Turnbull, with a questioning glance, handed him the weapon. MacIan took the second sword in his left hand and, with a violent gesture, hurled it at the feet of little Mr. Wimpey.
"Fight!" he said in a loud, harsh voice. "Fight me now!"
Wimpey took a step backward, and bewildered words bubbled on his lips.
"Pick up that sword and fight me," repeated MacIan, with brows as black as thunder.
The little man turned to Turnbull with a gesture, demanding judgement or protection.
"Really, sir," he began, "this gentleman confuses..."
"You stinking little coward," roared Turnbull, suddenly releasing his wrath. "Fight, if you're so fond of fighting! Fight, if you're so fond of all that filthy philosophy! If winning is everything, go in and win! If the weak must go to the wall, go to the wall! Fight, you rat! Fight, or if you won't fight--run!"
And he ran at Wimpey, with blazing eyes.
Wimpey staggered back a few paces like a man struggling with his own limbs. Then he felt the furious Scotchman coming at him like an express train, doubling his size every second, with eyes as big as windows and a sword as bright as the sun. Something broke inside him, and he found himself running away, tumbling over his own feet in terror, and crying out as he ran.
"Chase him!" shouted Turnbull as MacIan snatched up the sword and joined in the scamper. "Chase him over a county! Chase him into the sea! Shoo! Shoo! Shoo!"
The little man plunged like a rabbit among the tall flowers, the two duellists after him. Turnbull kept at his tail with savage ecstasy, still shooing him like a cat. But MacIan, as he ran past the South Sea idol, paused an instant to spring upon its pedestal. For five seconds he strained against the inert mass. Then it stirred; and he sent it over with a great crash among the flowers, that engulfed it altogether. Then he went bounding after the runaway.

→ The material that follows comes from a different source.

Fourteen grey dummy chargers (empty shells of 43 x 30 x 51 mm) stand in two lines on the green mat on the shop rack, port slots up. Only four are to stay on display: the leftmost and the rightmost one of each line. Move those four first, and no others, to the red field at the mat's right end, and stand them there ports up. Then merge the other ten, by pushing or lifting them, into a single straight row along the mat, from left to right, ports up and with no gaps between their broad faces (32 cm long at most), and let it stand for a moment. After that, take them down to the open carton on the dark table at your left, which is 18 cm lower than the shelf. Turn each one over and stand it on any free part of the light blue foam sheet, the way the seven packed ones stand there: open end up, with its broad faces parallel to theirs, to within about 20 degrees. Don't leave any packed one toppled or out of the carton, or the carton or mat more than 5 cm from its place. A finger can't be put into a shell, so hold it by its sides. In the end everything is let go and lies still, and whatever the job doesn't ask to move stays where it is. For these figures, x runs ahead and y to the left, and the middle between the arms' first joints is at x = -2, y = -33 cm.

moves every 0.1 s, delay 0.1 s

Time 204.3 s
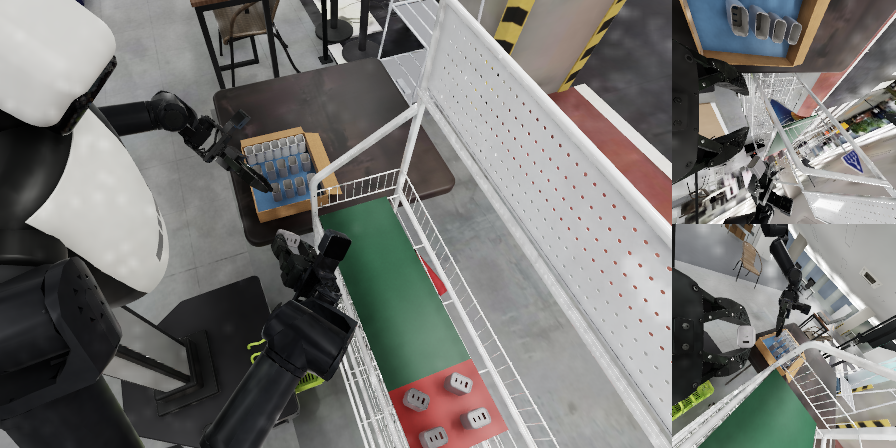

In the energy of his alarm the ex-Fellow of Magdalen managed to leap the paling of his garden. The two pursuers went over it after him like flying birds. He fled frantically down a long lane with his two terrors on his trail till he came to a gap in the hedge and went across a steep meadow like the wind. The two Scotchmen, as they ran, kept up a cheery bellowing and waved their swords. Up three slanting meadows, down four slanting meadows on the other side, across another road, across a heath of snapping bracken, through a wood, across another road, and to the brink of a big pool, they pursued the flying philosopher. But when he came to the pool his pace was so precipitate that he could not stop it, and with a kind of lurching stagger, he fell splash into the greasy water. Getting dripping to his feet, with the water up to his knees, the worshipper of force and victory waded disconsolately to the other side and drew himself on to the bank. And Turnbull sat down on the grass and went off into reverberations of laughter. A second afterwards the most extraordinary grimaces were seen to distort the stiff face of MacIan, and unholy sounds came from within. He had never practised laughing, and it hurt him very much.